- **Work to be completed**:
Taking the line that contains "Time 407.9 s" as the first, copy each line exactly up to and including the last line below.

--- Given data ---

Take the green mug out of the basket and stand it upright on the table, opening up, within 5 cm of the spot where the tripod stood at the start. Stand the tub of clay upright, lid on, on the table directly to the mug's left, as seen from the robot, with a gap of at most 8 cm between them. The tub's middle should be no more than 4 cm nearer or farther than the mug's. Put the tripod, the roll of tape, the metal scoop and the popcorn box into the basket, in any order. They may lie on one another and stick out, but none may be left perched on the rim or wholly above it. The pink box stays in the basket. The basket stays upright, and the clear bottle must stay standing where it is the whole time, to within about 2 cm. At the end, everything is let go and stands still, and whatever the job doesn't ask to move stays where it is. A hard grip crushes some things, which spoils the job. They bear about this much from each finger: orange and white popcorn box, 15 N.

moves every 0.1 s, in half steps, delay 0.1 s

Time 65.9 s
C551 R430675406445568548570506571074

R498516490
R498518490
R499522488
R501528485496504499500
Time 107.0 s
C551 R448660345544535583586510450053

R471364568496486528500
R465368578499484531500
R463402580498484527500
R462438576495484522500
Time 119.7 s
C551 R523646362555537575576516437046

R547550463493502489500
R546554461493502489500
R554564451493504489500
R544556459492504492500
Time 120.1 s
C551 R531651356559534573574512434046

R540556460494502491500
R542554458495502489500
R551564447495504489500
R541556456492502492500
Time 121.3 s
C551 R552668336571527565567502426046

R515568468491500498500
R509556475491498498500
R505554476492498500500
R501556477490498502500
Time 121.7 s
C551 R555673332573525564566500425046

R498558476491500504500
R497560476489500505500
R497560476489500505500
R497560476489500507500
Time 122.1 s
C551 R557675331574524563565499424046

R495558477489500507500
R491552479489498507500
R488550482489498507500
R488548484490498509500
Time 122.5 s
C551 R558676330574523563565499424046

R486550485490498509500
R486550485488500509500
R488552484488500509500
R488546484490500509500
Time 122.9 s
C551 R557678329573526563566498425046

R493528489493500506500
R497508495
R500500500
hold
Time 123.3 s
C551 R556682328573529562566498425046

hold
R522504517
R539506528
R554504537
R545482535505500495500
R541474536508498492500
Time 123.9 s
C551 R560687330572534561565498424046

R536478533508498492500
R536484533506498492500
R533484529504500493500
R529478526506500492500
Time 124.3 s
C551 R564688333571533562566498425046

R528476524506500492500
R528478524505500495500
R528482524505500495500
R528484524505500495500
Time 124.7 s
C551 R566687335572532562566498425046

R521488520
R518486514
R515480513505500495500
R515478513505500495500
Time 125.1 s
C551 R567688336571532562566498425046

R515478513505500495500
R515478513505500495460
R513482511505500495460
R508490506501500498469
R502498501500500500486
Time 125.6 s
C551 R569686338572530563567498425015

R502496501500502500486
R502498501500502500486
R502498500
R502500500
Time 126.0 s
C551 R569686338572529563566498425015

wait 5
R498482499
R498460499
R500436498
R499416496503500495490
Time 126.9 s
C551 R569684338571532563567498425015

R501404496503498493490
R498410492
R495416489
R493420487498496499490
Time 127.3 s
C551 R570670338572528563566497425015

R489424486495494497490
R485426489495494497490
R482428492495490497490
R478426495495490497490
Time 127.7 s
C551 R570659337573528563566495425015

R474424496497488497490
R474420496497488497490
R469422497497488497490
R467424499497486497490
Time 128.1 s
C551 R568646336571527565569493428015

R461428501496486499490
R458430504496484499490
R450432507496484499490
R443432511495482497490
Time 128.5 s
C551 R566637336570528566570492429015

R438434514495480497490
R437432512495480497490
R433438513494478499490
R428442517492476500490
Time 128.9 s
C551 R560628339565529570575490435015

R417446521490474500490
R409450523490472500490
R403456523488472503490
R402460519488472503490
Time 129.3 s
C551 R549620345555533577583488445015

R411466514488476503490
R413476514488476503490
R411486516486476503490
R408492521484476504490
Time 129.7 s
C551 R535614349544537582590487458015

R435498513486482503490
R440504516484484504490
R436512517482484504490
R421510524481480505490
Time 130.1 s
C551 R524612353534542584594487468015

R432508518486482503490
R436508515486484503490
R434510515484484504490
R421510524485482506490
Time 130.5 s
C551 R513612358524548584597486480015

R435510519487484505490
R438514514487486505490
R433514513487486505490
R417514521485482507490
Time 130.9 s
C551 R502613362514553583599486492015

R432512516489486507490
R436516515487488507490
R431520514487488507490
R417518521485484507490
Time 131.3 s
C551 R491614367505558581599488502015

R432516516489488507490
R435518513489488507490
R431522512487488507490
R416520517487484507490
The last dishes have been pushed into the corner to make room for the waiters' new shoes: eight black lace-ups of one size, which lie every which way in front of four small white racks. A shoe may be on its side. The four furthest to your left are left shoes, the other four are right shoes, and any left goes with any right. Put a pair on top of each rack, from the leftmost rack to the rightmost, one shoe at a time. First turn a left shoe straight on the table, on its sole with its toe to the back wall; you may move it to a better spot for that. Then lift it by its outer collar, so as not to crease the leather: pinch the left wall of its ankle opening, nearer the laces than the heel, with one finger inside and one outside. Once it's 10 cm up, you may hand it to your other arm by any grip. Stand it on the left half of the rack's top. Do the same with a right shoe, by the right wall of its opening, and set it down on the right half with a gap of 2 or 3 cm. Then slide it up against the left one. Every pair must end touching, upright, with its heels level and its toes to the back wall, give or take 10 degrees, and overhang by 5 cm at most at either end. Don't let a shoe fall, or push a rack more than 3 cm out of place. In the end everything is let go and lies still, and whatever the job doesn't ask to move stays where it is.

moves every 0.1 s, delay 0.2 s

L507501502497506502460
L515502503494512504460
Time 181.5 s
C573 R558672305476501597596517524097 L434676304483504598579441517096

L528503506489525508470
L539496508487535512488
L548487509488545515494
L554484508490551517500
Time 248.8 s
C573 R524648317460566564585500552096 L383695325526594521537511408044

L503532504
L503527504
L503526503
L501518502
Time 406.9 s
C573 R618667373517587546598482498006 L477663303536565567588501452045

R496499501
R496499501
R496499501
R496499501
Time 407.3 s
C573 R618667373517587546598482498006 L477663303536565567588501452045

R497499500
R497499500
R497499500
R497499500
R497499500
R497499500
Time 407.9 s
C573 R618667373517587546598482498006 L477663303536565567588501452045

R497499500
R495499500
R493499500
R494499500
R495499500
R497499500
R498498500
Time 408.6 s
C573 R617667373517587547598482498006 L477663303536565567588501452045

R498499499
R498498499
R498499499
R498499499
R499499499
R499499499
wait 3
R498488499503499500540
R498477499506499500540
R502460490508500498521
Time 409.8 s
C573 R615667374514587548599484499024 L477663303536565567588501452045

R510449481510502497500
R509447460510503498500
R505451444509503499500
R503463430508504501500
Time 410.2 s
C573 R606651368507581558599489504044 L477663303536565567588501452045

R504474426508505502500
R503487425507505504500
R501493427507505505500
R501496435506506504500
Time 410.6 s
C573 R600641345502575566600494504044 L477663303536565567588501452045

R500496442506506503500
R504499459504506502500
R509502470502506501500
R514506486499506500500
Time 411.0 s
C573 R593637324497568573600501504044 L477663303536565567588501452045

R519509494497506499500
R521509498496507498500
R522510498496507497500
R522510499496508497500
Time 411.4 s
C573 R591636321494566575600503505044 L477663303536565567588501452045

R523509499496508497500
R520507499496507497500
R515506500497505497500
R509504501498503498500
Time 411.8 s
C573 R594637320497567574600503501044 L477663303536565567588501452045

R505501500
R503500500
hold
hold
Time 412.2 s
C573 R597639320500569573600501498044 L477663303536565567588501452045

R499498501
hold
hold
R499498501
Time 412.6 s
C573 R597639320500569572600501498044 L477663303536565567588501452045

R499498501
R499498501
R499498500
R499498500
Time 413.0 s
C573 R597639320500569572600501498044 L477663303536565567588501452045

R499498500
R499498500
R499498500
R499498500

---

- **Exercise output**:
Time 407.9 s
C573 R618667373517587546598482498006 L477663303536565567588501452045

R497499500
R495499500
R493499500
R494499500
R495499500
R497499500
R498498500
Time 408.6 s
C573 R617667373517587547598482498006 L477663303536565567588501452045

R498499499
R498498499
R498499499
R498499499
R499499499
R499499499
wait 3
R498488499503499500540
R498477499506499500540
R502460490508500498521
Time 409.8 s
C573 R615667374514587548599484499024 L477663303536565567588501452045

R510449481510502497500
R509447460510503498500
R505451444509503499500
R503463430508504501500
Time 410.2 s
C573 R606651368507581558599489504044 L477663303536565567588501452045

R504474426508505502500
R503487425507505504500
R501493427507505505500
R501496435506506504500
Time 410.6 s
C573 R600641345502575566600494504044 L477663303536565567588501452045

R500496442506506503500
R504499459504506502500
R509502470502506501500
R514506486499506500500
Time 411.0 s
C573 R593637324497568573600501504044 L477663303536565567588501452045

R519509494497506499500
R521509498496507498500
R522510498496507497500
R522510499496508497500
Time 411.4 s
C573 R591636321494566575600503505044 L477663303536565567588501452045

R523509499496508497500
R520507499496507497500
R515506500497505497500
R509504501498503498500
Time 411.8 s
C573 R594637320497567574600503501044 L477663303536565567588501452045

R505501500
R503500500
hold
hold
Time 412.2 s
C573 R597639320500569573600501498044 L477663303536565567588501452045

R499498501
hold
hold
R499498501
Time 412.6 s
C573 R597639320500569572600501498044 L477663303536565567588501452045

R499498501
R499498501
R499498500
R499498500
Time 413.0 s
C573 R597639320500569572600501498044 L477663303536565567588501452045

R499498500
R499498500
R499498500
R499498500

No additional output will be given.